For a specific case, ${\displaystyle B=e^{-}}$, ${\displaystyle A=}$ion with bound electron.

### More on Einstein Analog

Forgot something for the Einstein Analog. Recall:

${\displaystyle g_{1}v^{2}\sigma _{12}(v)=g_{2}v^{\prime 2}\sigma _{21}(v^{\prime })\,\!}$
${\displaystyle {\frac {1}{2}}m_{r}v^{2}=h\nu _{21}+{\frac {1}{2}}m_{r}(v^{\prime })^{2}\,\!}$

For the special case of ${\displaystyle f(v)}$ being Maxwellian, then:

${\displaystyle {q_{12} \over q_{21}}\equiv {\left\langle \sigma _{12}v\right\rangle \over \left\langle \sigma _{21}v\right\rangle }={g_{2} \over g_{1}}e^{-h\nu _{21} \over kT}\,\!}$

This has a Boltzmann factor, which makes you thing we’re assuming LTE, but we’re not.
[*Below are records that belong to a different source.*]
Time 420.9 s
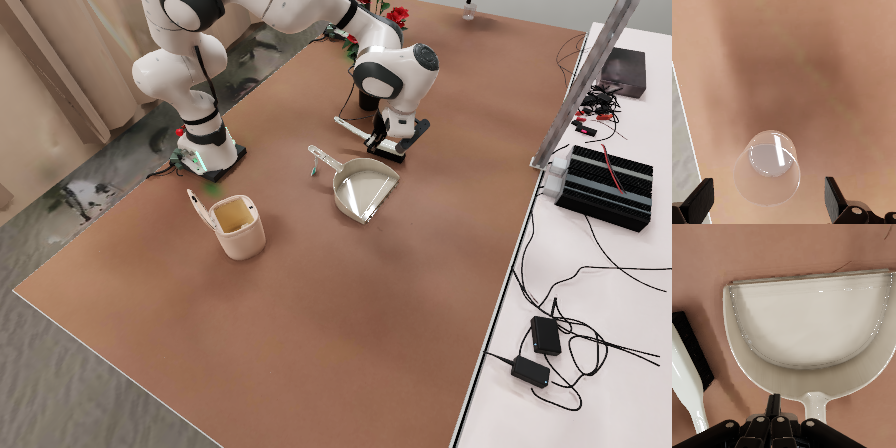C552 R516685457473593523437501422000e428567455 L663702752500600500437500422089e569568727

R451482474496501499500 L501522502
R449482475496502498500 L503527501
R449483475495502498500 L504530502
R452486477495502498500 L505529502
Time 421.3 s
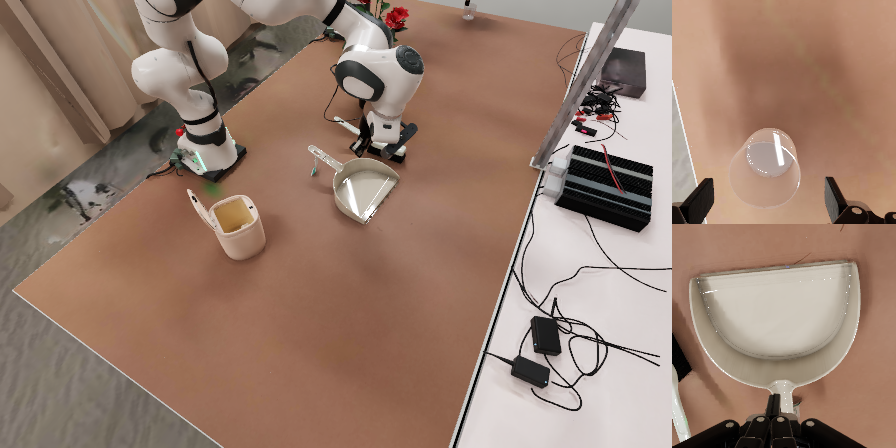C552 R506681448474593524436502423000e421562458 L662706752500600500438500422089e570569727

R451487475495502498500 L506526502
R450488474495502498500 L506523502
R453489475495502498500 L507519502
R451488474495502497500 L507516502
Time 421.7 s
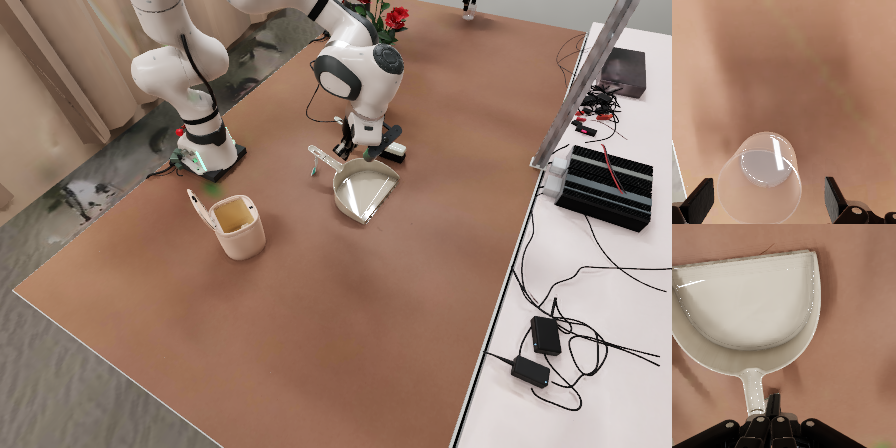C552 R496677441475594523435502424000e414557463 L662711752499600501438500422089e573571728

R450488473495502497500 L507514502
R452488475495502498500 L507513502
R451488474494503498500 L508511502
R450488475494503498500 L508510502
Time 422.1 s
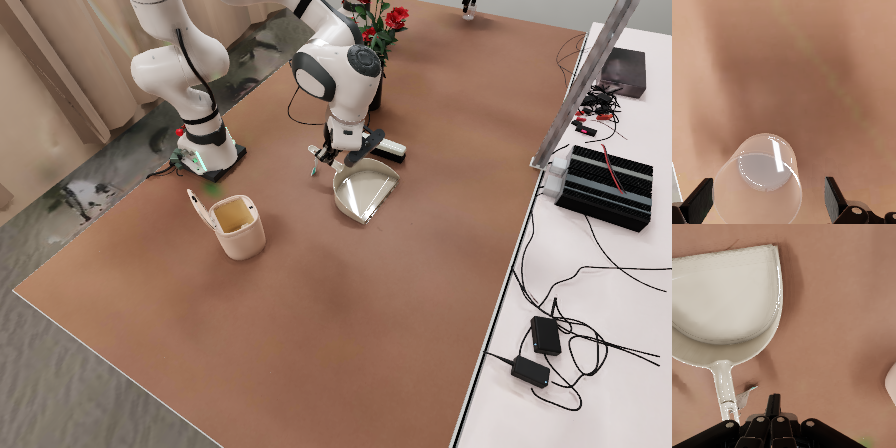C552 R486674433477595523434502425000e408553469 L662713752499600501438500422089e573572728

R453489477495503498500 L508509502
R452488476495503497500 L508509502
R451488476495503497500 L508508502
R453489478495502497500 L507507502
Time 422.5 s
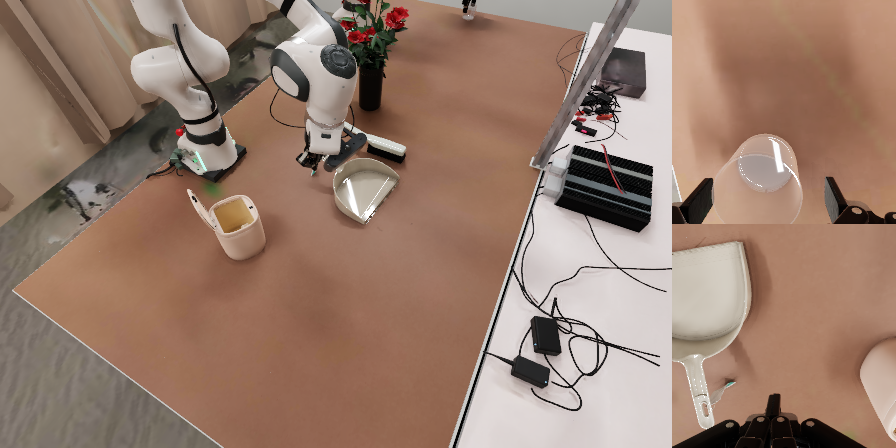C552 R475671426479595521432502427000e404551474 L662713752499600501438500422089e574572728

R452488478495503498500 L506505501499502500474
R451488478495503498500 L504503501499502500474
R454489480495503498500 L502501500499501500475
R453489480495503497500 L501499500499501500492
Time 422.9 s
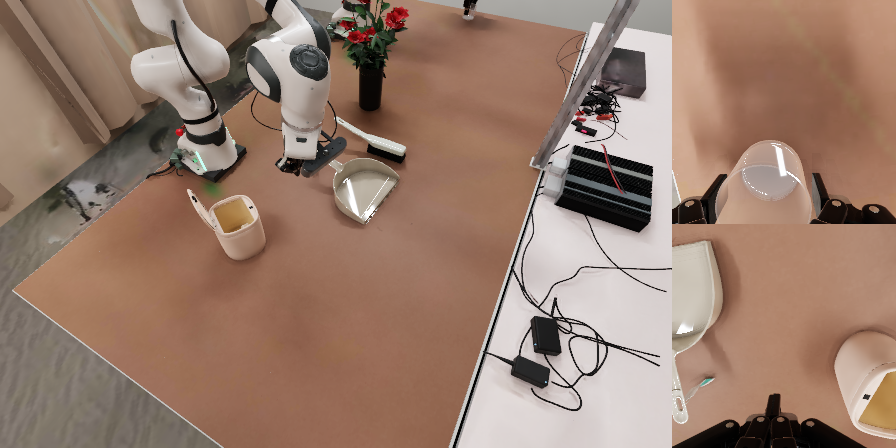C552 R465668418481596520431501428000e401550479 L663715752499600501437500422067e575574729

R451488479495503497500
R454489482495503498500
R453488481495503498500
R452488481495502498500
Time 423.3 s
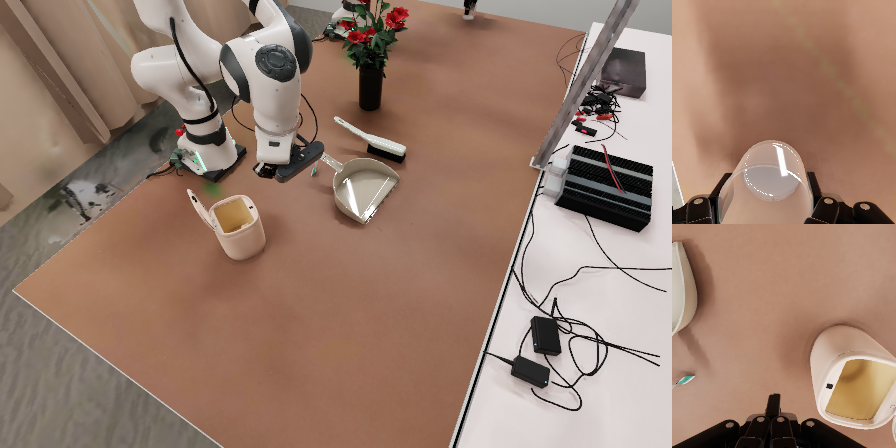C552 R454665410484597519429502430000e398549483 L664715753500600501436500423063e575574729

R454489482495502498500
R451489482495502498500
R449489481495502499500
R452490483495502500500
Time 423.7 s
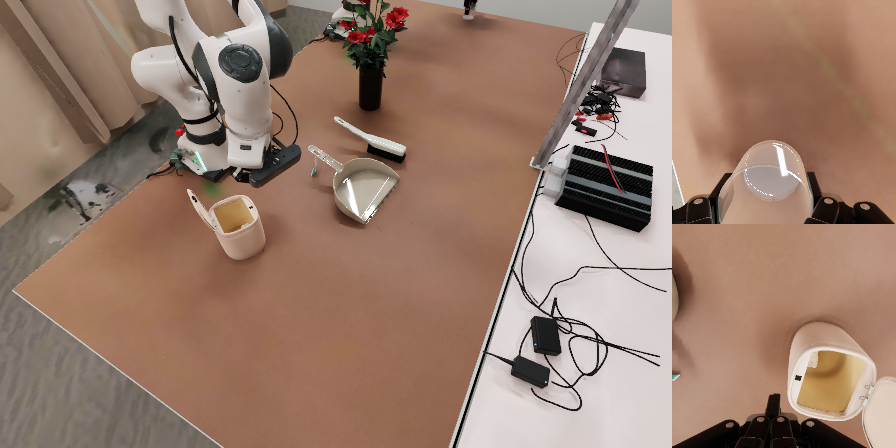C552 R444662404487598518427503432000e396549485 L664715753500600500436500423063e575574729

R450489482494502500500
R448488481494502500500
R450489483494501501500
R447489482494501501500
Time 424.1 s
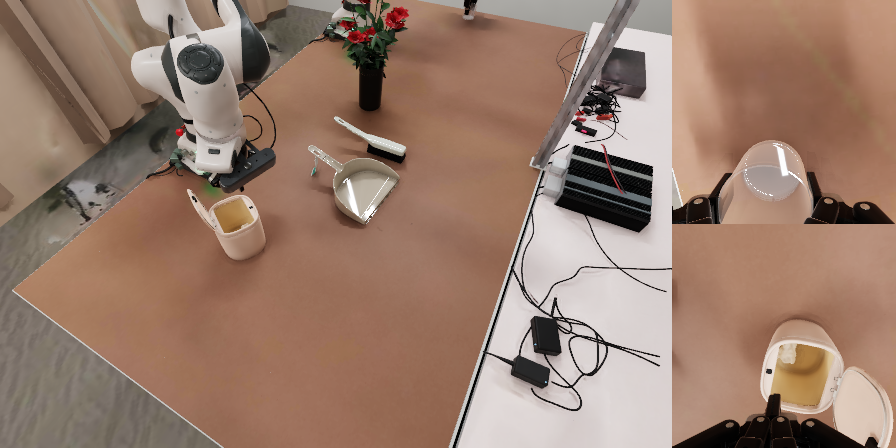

Last time, we were talking about electron-ion collisional excitation, given by:

${\displaystyle q_{12}\equiv \left\langle \sigma _{12}v\right\rangle \propto {1 \over v}\propto T^{-{\frac {1}{2}}}\,\!}$

We can extend this for neutral-ion collisional excitation:

${\displaystyle q_{12}\propto T^{\frac {1}{2}}T^{-{\frac {1}{2}}}\propto T^{0}\,\!}$
${\displaystyle \sigma _{12}\equiv {\pi \hbar ^{2} \over m_{e}v^{2}}{\Omega (1,2) \over g}\,\!}$

where ${\displaystyle \Omega (1,2)}$ scales as ${\displaystyle T^{\frac {1}{2}}}$. Notice this means that for some neutral-ion collisional excitation, it is temperature independent. For neutral-neutral collisional excitation:

${\displaystyle q_{12}=\left\langle \sigma _{12}v\right\rangle \propto T^{\frac {1}{2}}\,\!}$
${\displaystyle \sigma _{12}\propto T^{0}\sim \pi (Fa_{0})^{2}\,\!}$

This is all we’ll talk about bound-bound transitions.